1.4. Строение сферы субъективного: смыслы
Исчерпывается ли содержание сферы субъективного ощущениями, образами и представлениями? Некоторые философы давали положительный ответ на этот вопрос (например, Д. Юм). Однако это не верно. Наряду с чувственным содержанием в сфере субъективного присутствуют также и внечувственное содержание: желания, стремления, оценки, эмоции, волевые импульсы, наконец, смыслы. В данном разделе мы рассмотрим лишь форму субъективного переживания смыслов.
Предварительно дадим небольшой обзор существующих «теорий» смысла. Сразу же отметим, что рассматриваемые теории по большей части искусно обходят ту проблему, которая нас более всего интересует: проблему субъективной формы переживания смысла. Однако некоторую косвенную информацию о природе субъективного смысла из этих теорий извлечь все же возможно.
Наиболее разработанными являются логические теории смысла (см. обзор логических теорий в [145]). Проблема природы смысла возникает в логике в связи с постановкой задачи формализации логическими средствами тех смысловых отношений, которые имеют место в естественных языках.
Логическая теория смысла была впервые предложена Г. Фреге – и она, по сути, легла в основу дальнейших исследований «логики смысла». Фреге предложил различать значение знака и его смысл [215]. По Фреге, значение знака – есть денотат, т.е. определенная вещь или совокупность вещей, на которую данный знак «указывает». Напротив, смысл знака – это то, что отражает способ представления обозначаемого данным знаком. Иными словами, смысл – есть способ указания на денотат. Фреге указывал, что денотат – это «сама вещь» – нечто существующее вне и независимо от сознания, а отнюдь не образ или представление. Смысл, в таком случае, есть нечто «расположенное между денотатом и представлением», он «не столь субъективный как представление, но и не совпадает с самой вещью» [215 с. 184].

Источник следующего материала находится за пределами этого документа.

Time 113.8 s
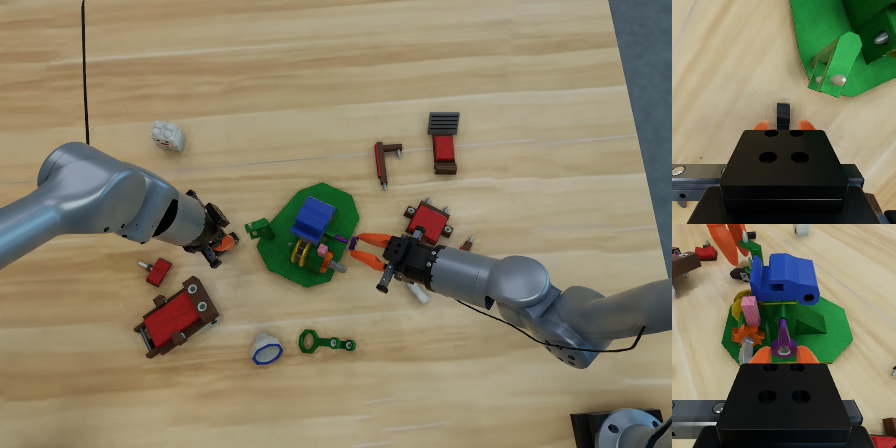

Эта теория содержит массу неясностей. Если смысл указывает на денотат, то возникает вопрос: как осуществляется это указание? Как сознание способно указывать на нечто, что находится целиком за пределами этого сознания? Если я способен указывать на нечто, то это нечто должно быть каким-то образом представлено в моем опыте. Но всякий опыт, поскольку он мне дан, есть опыт субъективный. Следовательно, денотат, если он может быть предметом указания, должен быть каким-либо образом репрезентирован субъекту.
С другой стороны, однако, если денотат – есть некий реальный предмет, находящийся вне познающего, то смысл действительно должен каким-то образом «выпрыгивать» из сознания к самим вещам для того, чтобы субъект был способен «схватить» сам этот смысловой оттенок «внеположности» объекта сфере субъективного.
Нередко проблему «указательной» функции смысла пытаются решить путем введения термина «интенциональность». Этот термин обычно переводят как «направленность» или «соотносительность». Смысл при этом отождествляется с интенциональностью, т.е. определяется как способ соотношения сознания с предметом.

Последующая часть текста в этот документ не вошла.